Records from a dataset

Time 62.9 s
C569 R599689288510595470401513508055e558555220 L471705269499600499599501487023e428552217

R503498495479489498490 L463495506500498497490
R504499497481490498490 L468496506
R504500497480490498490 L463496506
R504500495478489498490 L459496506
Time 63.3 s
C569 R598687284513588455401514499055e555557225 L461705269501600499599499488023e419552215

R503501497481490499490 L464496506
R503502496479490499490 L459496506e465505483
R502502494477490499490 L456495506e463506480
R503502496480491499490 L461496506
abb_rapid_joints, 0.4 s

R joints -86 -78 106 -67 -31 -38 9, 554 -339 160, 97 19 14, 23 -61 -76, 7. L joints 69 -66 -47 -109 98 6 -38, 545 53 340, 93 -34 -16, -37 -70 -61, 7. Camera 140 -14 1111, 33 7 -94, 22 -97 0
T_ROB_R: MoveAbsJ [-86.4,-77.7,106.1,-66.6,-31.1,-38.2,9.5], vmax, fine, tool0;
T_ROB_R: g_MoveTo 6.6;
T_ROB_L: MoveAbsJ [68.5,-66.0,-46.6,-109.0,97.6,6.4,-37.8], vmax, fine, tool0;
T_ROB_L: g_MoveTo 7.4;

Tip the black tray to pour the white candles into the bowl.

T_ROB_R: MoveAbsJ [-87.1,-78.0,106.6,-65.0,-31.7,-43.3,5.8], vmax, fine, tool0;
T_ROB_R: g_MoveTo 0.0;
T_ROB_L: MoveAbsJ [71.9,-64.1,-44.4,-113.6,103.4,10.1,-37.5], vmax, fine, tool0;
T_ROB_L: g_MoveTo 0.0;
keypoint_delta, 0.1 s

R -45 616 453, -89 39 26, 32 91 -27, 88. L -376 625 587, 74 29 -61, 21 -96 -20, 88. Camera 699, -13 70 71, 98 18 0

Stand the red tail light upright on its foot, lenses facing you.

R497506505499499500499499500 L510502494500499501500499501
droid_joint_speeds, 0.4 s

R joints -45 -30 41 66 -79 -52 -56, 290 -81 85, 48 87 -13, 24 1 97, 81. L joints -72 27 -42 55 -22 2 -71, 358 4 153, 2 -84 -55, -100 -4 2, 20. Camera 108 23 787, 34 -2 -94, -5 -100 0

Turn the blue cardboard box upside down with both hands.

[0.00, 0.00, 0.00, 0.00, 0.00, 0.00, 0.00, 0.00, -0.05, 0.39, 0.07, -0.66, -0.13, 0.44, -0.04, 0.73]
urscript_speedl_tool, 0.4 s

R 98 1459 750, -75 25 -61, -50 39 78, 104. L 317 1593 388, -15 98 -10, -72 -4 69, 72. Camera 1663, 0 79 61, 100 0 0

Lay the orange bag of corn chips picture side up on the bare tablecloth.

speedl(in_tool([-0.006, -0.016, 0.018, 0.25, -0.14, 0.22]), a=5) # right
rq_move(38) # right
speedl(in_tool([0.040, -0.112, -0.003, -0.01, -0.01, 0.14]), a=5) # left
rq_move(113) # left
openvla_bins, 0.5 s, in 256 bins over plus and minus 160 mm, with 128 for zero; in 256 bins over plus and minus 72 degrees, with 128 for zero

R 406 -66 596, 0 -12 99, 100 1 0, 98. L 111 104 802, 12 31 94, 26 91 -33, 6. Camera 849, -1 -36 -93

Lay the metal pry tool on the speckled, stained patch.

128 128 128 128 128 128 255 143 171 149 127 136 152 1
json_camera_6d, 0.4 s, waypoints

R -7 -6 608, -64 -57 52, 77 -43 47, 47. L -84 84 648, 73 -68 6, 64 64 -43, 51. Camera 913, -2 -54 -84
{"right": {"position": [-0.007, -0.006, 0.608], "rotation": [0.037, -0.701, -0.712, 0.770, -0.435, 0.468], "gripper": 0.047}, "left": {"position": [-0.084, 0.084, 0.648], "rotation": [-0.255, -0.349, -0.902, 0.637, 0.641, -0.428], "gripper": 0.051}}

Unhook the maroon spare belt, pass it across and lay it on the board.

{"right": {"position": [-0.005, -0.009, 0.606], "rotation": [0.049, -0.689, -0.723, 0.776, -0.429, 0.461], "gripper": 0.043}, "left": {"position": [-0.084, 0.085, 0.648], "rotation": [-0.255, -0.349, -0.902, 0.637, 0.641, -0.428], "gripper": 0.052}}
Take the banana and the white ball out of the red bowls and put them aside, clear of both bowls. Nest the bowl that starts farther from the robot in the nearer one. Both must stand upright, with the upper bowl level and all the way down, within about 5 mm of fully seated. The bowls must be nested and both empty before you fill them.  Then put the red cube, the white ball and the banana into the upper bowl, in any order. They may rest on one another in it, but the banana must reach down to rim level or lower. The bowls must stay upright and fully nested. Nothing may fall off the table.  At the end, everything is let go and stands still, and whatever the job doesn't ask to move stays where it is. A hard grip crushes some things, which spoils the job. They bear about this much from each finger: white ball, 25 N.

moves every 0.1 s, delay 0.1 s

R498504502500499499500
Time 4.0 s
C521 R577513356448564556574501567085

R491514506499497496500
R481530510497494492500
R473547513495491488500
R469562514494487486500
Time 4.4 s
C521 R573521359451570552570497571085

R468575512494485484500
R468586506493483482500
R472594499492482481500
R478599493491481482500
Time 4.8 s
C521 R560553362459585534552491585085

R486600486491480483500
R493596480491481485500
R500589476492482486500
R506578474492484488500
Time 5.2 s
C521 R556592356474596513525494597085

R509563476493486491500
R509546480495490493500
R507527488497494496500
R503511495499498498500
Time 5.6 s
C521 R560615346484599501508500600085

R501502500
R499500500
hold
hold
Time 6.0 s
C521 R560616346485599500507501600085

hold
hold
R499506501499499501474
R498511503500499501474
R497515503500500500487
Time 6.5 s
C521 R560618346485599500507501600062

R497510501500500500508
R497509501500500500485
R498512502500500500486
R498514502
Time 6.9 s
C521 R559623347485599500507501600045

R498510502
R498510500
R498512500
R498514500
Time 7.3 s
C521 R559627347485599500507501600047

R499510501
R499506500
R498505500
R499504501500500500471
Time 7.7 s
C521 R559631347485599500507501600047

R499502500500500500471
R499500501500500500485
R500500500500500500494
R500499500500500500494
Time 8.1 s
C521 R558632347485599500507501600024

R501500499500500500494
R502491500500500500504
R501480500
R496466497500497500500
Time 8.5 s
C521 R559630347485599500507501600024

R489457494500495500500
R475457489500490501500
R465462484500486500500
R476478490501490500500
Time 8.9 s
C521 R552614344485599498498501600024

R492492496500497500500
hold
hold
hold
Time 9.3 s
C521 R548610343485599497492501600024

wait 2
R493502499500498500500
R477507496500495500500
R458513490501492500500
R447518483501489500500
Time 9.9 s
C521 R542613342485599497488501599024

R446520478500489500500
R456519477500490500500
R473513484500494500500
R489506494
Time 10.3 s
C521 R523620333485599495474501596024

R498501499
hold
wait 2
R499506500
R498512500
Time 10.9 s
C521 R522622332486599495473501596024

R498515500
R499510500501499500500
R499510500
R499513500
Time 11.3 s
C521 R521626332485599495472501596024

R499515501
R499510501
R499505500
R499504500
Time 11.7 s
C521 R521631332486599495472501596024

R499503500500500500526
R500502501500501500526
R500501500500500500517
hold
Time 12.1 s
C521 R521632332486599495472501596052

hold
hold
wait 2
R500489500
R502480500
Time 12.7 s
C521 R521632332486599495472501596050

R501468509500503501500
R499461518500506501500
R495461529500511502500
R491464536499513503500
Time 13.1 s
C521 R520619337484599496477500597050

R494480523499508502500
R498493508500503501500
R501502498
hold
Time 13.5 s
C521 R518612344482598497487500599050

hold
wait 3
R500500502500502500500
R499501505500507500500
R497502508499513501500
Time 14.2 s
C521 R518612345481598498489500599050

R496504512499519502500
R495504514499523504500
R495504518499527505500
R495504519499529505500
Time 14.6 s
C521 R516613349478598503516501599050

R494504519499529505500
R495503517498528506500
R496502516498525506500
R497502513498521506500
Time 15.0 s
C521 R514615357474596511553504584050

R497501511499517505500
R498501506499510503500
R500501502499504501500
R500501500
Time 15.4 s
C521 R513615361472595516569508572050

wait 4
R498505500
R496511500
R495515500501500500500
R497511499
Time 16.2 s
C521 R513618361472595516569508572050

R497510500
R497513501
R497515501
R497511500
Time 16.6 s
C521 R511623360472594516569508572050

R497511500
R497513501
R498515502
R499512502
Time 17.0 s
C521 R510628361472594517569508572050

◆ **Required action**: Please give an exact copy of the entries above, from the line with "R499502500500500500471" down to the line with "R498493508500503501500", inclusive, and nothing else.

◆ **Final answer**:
R499502500500500500471
R499500501500500500485
R500500500500500500494
R500499500500500500494
Time 8.1 s
C521 R558632347485599500507501600024

R501500499500500500494
R502491500500500500504
R501480500
R496466497500497500500
Time 8.5 s
C521 R559630347485599500507501600024

R489457494500495500500
R475457489500490501500
R465462484500486500500
R476478490501490500500
Time 8.9 s
C521 R552614344485599498498501600024

R492492496500497500500
hold
hold
hold
Time 9.3 s
C521 R548610343485599497492501600024

wait 2
R493502499500498500500
R477507496500495500500
R458513490501492500500
R447518483501489500500
Time 9.9 s
C521 R542613342485599497488501599024

R446520478500489500500
R456519477500490500500
R473513484500494500500
R489506494
Time 10.3 s
C521 R523620333485599495474501596024

R498501499
hold
wait 2
R499506500
R498512500
Time 10.9 s
C521 R522622332486599495473501596024

R498515500
R499510500501499500500
R499510500
R499513500
Time 11.3 s
C521 R521626332485599495472501596024

R499515501
R499510501
R499505500
R499504500
Time 11.7 s
C521 R521631332486599495472501596024

R499503500500500500526
R500502501500501500526
R500501500500500500517
hold
Time 12.1 s
C521 R521632332486599495472501596052

hold
hold
wait 2
R500489500
R502480500
Time 12.7 s
C521 R521632332486599495472501596050

R501468509500503501500
R499461518500506501500
R495461529500511502500
R491464536499513503500
Time 13.1 s
C521 R520619337484599496477500597050

R494480523499508502500
R498493508500503501500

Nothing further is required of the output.